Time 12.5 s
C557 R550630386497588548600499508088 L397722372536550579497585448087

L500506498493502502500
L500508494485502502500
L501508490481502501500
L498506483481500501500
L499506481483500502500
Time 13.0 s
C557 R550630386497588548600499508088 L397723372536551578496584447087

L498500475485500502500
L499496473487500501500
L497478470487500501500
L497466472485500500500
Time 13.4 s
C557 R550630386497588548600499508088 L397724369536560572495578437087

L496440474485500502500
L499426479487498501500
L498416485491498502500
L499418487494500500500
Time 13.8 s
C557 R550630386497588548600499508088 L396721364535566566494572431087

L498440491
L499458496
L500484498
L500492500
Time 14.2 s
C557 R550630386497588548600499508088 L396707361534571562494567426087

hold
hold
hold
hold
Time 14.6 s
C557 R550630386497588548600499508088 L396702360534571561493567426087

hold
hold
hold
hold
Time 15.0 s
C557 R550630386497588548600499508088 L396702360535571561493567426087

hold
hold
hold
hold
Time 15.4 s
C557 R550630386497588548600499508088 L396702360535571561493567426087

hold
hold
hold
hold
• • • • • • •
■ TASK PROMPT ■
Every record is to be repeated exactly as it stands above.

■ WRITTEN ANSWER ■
Time 12.5 s
C557 R550630386497588548600499508088 L397722372536550579497585448087

L500506498493502502500
L500508494485502502500
L501508490481502501500
L498506483481500501500
L499506481483500502500
Time 13.0 s
C557 R550630386497588548600499508088 L397723372536551578496584447087

L498500475485500502500
L499496473487500501500
L497478470487500501500
L497466472485500500500
Time 13.4 s
C557 R550630386497588548600499508088 L397724369536560572495578437087

L496440474485500502500
L499426479487498501500
L498416485491498502500
L499418487494500500500
Time 13.8 s
C557 R550630386497588548600499508088 L396721364535566566494572431087

L498440491
L499458496
L500484498
L500492500
Time 14.2 s
C557 R550630386497588548600499508088 L396707361534571562494567426087

hold
hold
hold
hold
Time 14.6 s
C557 R550630386497588548600499508088 L396702360534571561493567426087

hold
hold
hold
hold
Time 15.0 s
C557 R550630386497588548600499508088 L396702360535571561493567426087

hold
hold
hold
hold
Time 15.4 s
C557 R550630386497588548600499508088 L396702360535571561493567426087

hold
hold
hold
hold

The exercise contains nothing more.